Kettle’s Yard are presently hosting – A Lasting Legacy: The House and Collection of Victor Skipp. When he died in 2010 Victor Skipp left his estate to Kettle’s Yard. He was a writer and historian with a passion for art and philosophy. This exhibition reflects his many interests, with displays of modernist and minimalist art side by side with tribal rugs, African sculpture, Indian miniatures, folk art and vernacular architecture: a perfect complement to the existing Kettle’s Yard collection.
It sounds intriguing, all my favourite things together in one exhibition. I would love to see it but I might not get there before it closes at the end of January. If I can’t see it in the flesh I can at least get a vicarious look at it thanks to Pinterest, and so I’ve borrowed some of their pictures to show here.
The photographs above show the interior of Victor Skipp’s house at Hopton in Suffolk; art integrated into everyday life, an approach greatly influenced by what he had found at Kettle’s Yard.
Two works by Bob Law from Skipp’s collection, both untitled pencil drawings on paper.
Victor Skipp was a committed modernist whose speciality was the Industrial Revolution but he also wrote about the ancient world.
Victor Skipp exhibition in the gallery. Skipp was fascinated with pre-industrial societies and collected a range of artefacts.
Exquisite Indian miniature paintings from the 17th & 18th centuries.
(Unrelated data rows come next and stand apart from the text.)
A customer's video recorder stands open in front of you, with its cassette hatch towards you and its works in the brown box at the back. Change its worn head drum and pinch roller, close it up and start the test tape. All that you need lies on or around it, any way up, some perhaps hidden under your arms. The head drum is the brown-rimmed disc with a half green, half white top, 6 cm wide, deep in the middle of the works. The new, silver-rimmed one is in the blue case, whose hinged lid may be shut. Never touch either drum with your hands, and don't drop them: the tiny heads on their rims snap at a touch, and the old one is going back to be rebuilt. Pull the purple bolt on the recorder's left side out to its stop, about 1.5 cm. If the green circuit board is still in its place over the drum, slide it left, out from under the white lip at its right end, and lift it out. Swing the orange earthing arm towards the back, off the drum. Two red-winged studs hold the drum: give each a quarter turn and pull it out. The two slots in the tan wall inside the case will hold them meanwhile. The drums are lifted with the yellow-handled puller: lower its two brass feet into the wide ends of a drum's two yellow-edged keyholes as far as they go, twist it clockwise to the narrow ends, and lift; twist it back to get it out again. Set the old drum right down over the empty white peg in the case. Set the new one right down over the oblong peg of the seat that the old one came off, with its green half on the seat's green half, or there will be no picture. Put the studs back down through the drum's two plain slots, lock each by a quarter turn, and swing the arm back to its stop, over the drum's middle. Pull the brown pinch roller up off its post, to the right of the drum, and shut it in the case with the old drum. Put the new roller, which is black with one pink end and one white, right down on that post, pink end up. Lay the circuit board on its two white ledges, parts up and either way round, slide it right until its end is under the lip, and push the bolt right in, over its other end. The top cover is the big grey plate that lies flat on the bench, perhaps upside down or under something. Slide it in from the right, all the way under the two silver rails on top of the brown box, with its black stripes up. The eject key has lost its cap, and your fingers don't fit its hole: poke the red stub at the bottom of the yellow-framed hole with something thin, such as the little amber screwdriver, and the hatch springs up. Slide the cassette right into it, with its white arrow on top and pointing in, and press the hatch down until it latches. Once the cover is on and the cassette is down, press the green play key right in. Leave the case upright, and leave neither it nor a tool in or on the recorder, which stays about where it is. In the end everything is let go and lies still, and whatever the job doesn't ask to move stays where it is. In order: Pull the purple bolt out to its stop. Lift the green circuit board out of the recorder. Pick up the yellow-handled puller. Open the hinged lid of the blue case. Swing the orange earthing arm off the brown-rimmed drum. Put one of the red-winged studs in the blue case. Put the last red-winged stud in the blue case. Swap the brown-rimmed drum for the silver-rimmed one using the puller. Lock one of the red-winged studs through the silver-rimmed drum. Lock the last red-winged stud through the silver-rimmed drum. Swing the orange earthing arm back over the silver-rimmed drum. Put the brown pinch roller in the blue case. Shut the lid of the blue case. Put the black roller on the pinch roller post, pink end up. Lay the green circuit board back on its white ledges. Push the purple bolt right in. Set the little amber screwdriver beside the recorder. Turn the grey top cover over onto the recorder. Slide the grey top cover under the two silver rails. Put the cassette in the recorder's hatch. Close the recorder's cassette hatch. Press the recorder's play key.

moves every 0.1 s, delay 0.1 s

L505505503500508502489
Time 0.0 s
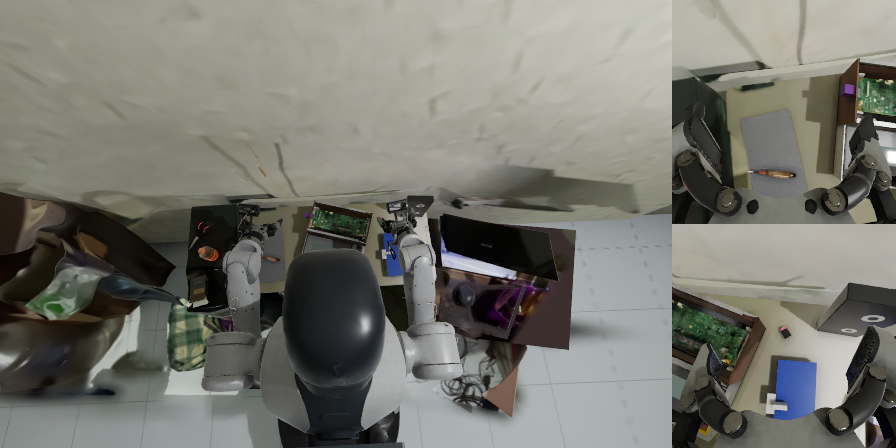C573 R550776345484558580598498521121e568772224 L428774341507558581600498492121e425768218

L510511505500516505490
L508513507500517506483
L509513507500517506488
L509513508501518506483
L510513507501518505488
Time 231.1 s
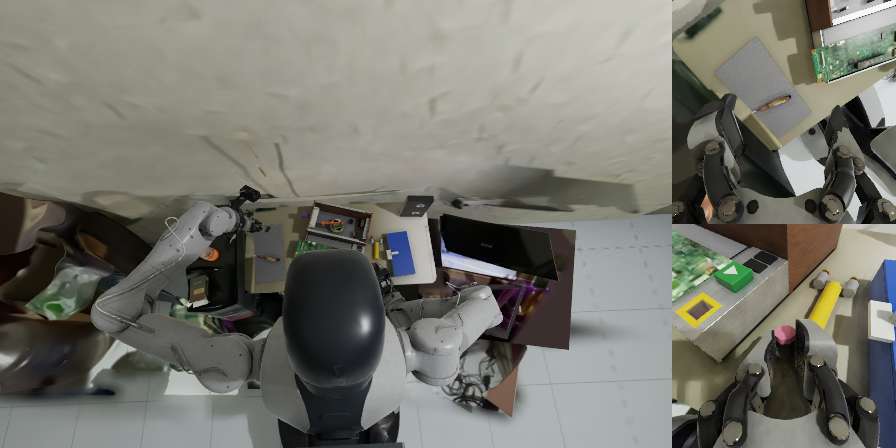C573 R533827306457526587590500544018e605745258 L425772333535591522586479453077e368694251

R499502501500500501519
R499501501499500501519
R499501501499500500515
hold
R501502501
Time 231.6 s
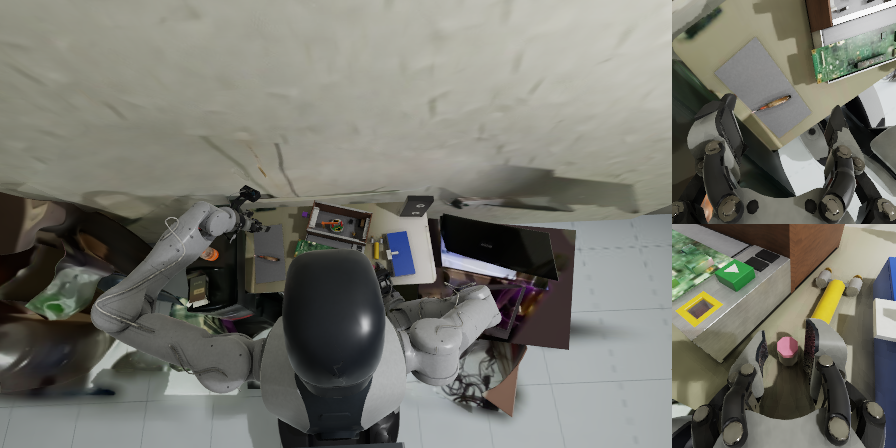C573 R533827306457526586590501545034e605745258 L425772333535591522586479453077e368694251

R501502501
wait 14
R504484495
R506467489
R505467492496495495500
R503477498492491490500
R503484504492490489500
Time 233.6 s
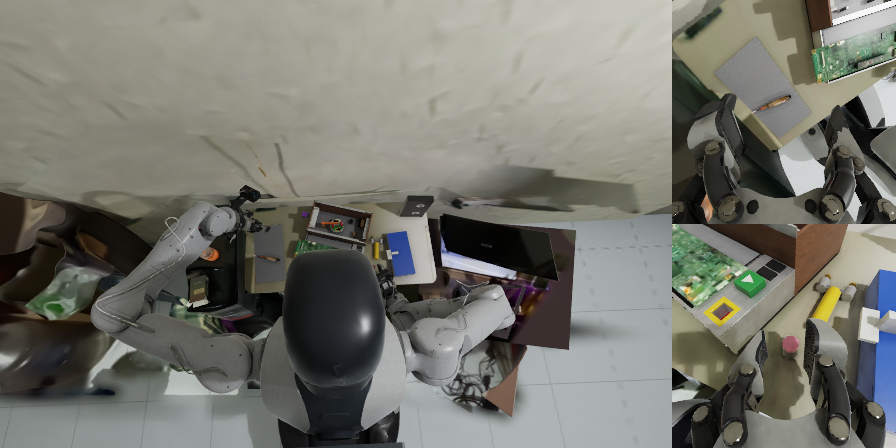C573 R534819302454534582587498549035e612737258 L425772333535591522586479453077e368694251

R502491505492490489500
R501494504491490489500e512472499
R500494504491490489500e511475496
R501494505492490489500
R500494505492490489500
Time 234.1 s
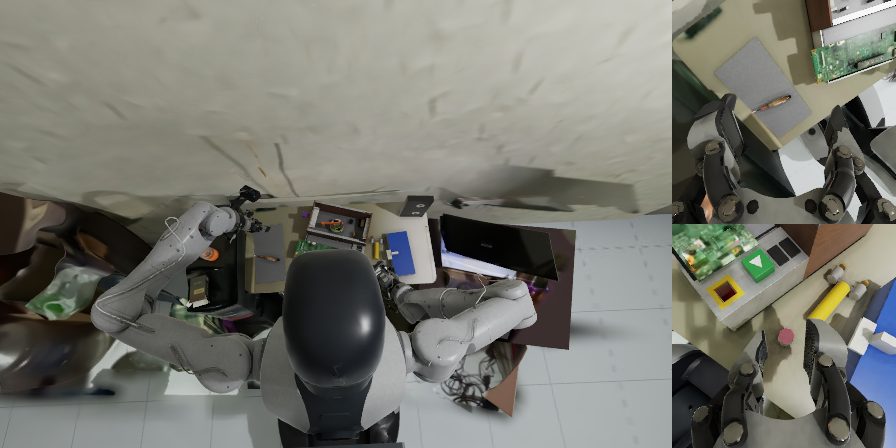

“It suddenly occurred to me that the whole of the timber-framed part of the house might well be regarded as a kind of Mondrian sculpture – or ‘found object’ – with the harmony of his rectangular modules surrounding us on every side.” (VS)
“The right relationships often appear to be a matter of precise positioning, and/or of slight (and generally accidental) visual echoes and correspondences.” (VS)
The exhibition aims to recreate aspects of Skipp’s Suffolk home where he carefully placed his diverse collection to highlight the connections between objects.
A selection of African sculptures & masks from the Victor Skipp exhibition.
Skipp had a vast library of modernist literature, art and philosophy. A selection of these books as well as works by Skipp, a historian, are available to browse at the exhibition.
Bob Law wanted to ‘discover myself in the landscape, make a record of it, using the language of drawing.’ To create these field drawings he would lie in a field and orientate his drawings towards the sky.
Skipp was interested in ‘found geometries’, placing Linda Karshan grids next to Turkoman rugs.
The exhibition features many treasures from Skipp’s eclectic collection as well as a film by Candida Richardson of Skipp’s home entitled ‘The Taj Mahal of Hopton’.
I think I recognise a Terry Frost spiral and an Ivon Hitchens landscape and a Lucie Rie cup and is that a particularly chunky Cycladic figurine?
Then I remembered Michael Harrison, director of Kettle’s Yard from 1992 until 2011, and hearing he’d been occupied in his retirement with cataloguing a bequest to the gallery, before his untimely death in April 2013. I’m guessing this exhibition is the result of the work he started, and if so it’s also a tribute to him and part of his lasting legacy too.